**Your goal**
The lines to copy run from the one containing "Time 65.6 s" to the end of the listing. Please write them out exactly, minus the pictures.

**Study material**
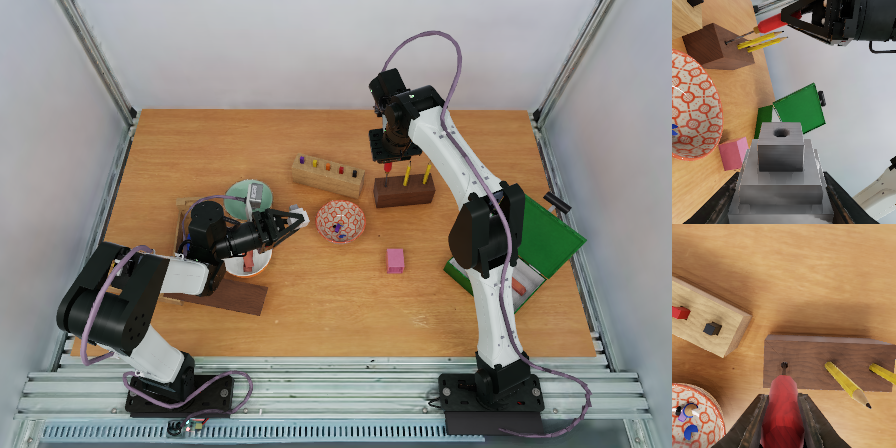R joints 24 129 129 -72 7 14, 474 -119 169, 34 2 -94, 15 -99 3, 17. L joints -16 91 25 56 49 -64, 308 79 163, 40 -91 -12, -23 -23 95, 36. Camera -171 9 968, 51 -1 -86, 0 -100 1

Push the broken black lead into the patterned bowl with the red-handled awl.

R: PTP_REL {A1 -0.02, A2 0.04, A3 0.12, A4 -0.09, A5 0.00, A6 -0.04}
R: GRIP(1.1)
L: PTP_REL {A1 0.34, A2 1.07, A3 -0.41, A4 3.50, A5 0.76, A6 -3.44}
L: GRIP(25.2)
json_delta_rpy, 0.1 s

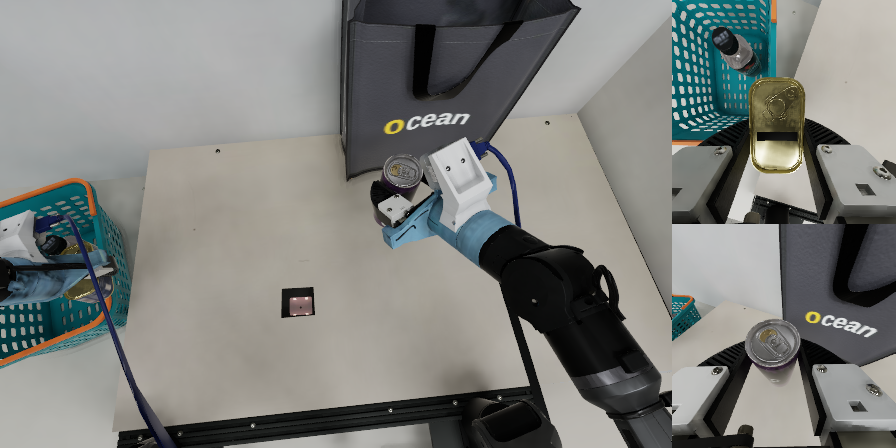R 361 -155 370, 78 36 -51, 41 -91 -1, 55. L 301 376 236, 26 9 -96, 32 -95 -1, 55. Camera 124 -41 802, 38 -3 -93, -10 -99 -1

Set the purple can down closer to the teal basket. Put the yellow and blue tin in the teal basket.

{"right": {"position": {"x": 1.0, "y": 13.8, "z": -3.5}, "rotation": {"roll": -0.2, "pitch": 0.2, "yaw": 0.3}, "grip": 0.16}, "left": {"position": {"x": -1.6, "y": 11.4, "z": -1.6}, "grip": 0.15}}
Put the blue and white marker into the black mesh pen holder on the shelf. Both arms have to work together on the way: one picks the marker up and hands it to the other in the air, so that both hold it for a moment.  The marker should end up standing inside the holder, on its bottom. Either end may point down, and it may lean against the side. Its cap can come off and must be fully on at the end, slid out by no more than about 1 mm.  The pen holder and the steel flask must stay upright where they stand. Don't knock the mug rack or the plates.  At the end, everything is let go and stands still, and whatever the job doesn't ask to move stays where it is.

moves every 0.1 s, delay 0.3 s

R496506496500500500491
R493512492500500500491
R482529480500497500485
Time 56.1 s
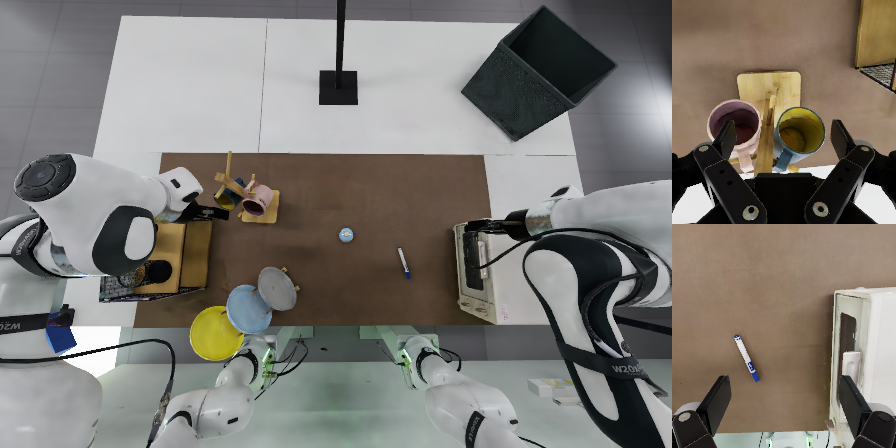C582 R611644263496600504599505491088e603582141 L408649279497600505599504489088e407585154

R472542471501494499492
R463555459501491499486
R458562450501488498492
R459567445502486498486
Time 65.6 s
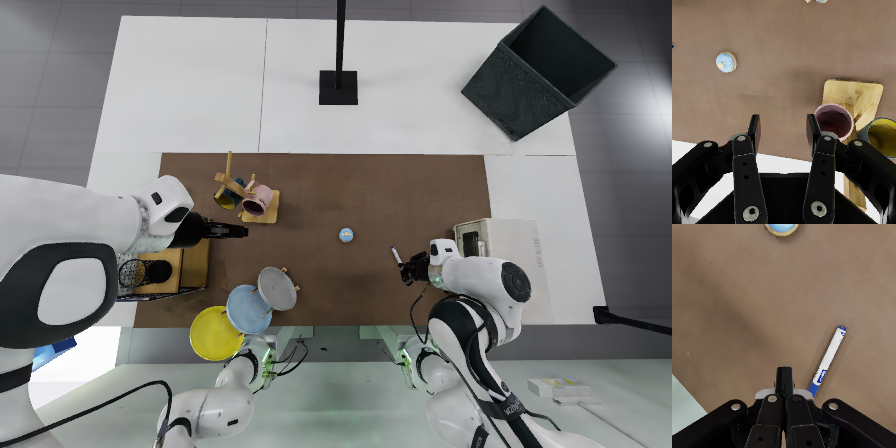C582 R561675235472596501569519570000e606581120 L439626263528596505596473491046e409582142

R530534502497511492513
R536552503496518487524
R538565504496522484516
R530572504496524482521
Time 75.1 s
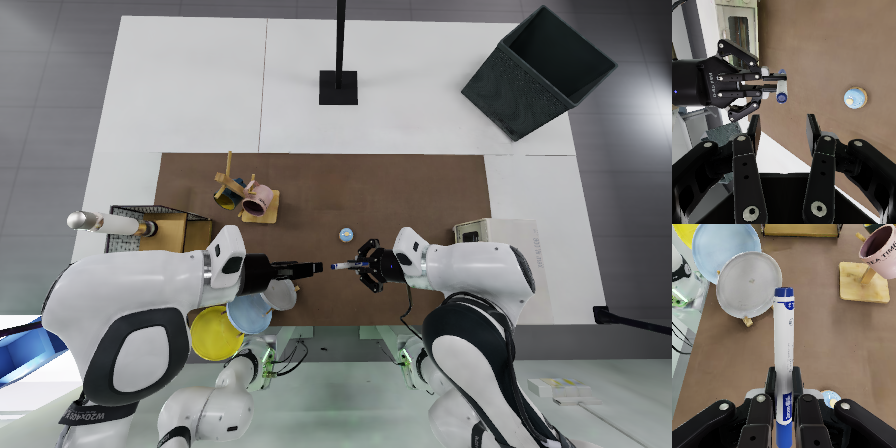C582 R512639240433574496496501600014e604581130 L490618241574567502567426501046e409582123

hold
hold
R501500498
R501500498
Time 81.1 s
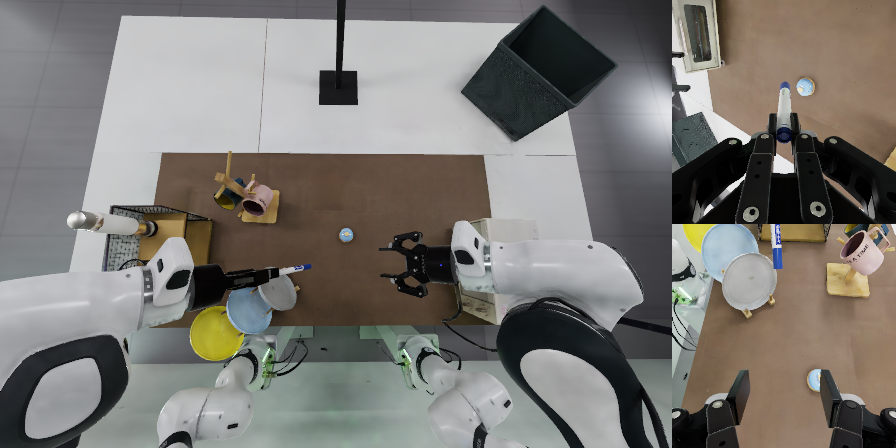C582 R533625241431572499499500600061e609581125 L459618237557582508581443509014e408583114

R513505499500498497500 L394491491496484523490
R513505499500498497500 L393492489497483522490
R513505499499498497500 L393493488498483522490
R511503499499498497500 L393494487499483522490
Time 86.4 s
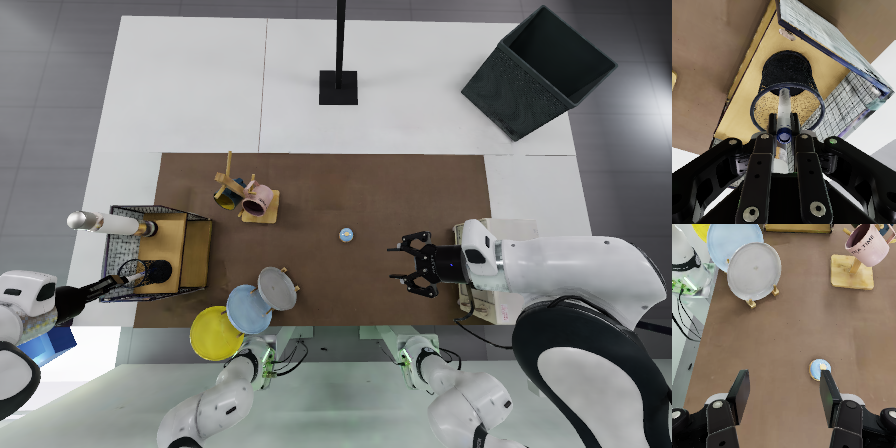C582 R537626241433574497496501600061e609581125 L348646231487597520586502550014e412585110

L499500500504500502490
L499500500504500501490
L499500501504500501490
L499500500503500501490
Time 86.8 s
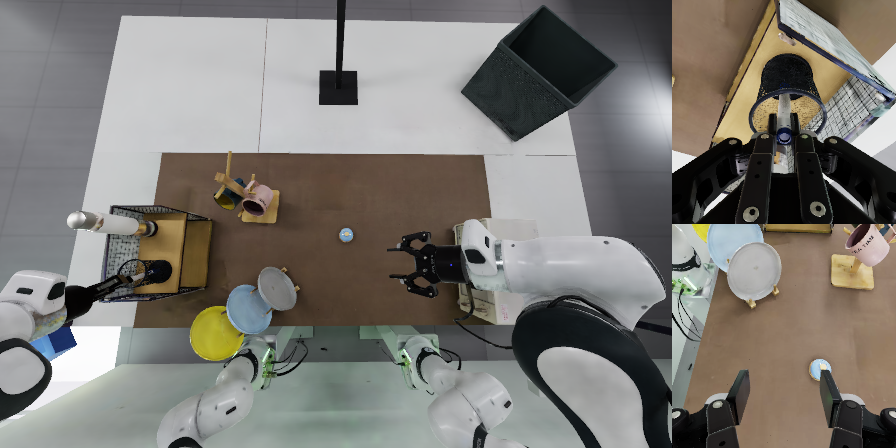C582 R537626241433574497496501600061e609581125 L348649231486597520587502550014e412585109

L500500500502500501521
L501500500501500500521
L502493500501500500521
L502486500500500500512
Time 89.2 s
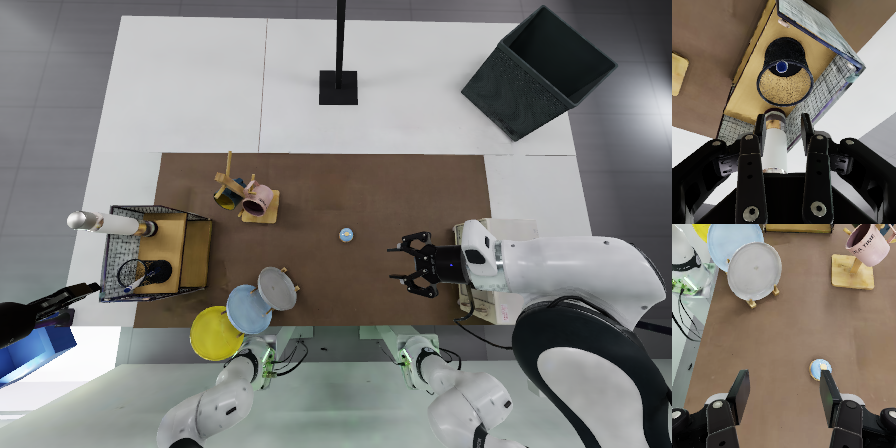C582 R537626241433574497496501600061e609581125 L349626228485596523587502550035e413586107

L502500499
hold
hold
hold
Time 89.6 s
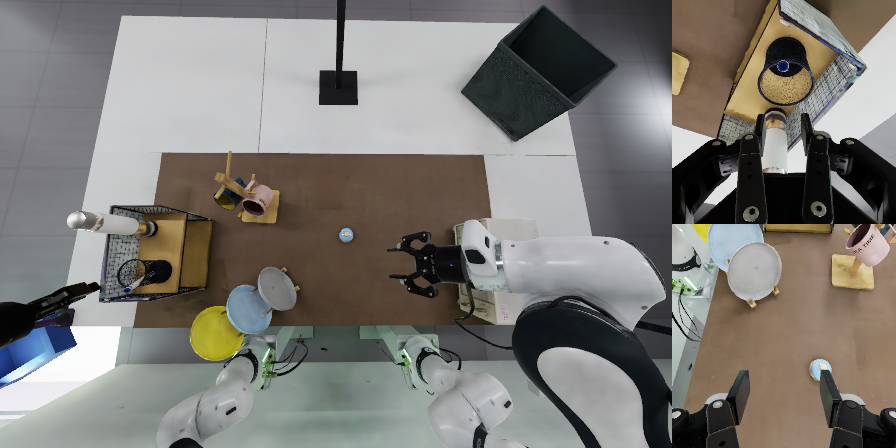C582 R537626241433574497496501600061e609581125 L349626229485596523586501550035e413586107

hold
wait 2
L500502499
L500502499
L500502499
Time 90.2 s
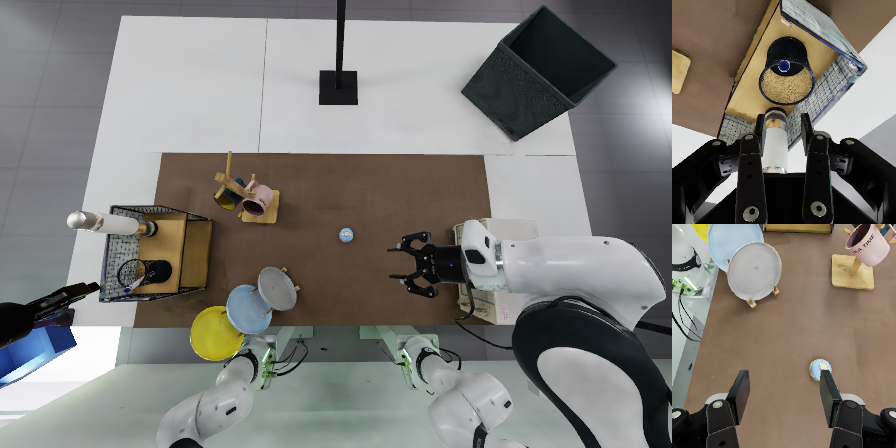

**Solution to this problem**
Time 65.6 s
C582 R561675235472596501569519570000e606581120 L439626263528596505596473491046e409582142

R530534502497511492513
R536552503496518487524
R538565504496522484516
R530572504496524482521
Time 75.1 s
C582 R512639240433574496496501600014e604581130 L490618241574567502567426501046e409582123

hold
hold
R501500498
R501500498
Time 81.1 s
C582 R533625241431572499499500600061e609581125 L459618237557582508581443509014e408583114

R513505499500498497500 L394491491496484523490
R513505499500498497500 L393492489497483522490
R513505499499498497500 L393493488498483522490
R511503499499498497500 L393494487499483522490
Time 86.4 s
C582 R537626241433574497496501600061e609581125 L348646231487597520586502550014e412585110

L499500500504500502490
L499500500504500501490
L499500501504500501490
L499500500503500501490
Time 86.8 s
C582 R537626241433574497496501600061e609581125 L348649231486597520587502550014e412585109

L500500500502500501521
L501500500501500500521
L502493500501500500521
L502486500500500500512
Time 89.2 s
C582 R537626241433574497496501600061e609581125 L349626228485596523587502550035e413586107

L502500499
hold
hold
hold
Time 89.6 s
C582 R537626241433574497496501600061e609581125 L349626229485596523586501550035e413586107

hold
wait 2
L500502499
L500502499
L500502499
Time 90.2 s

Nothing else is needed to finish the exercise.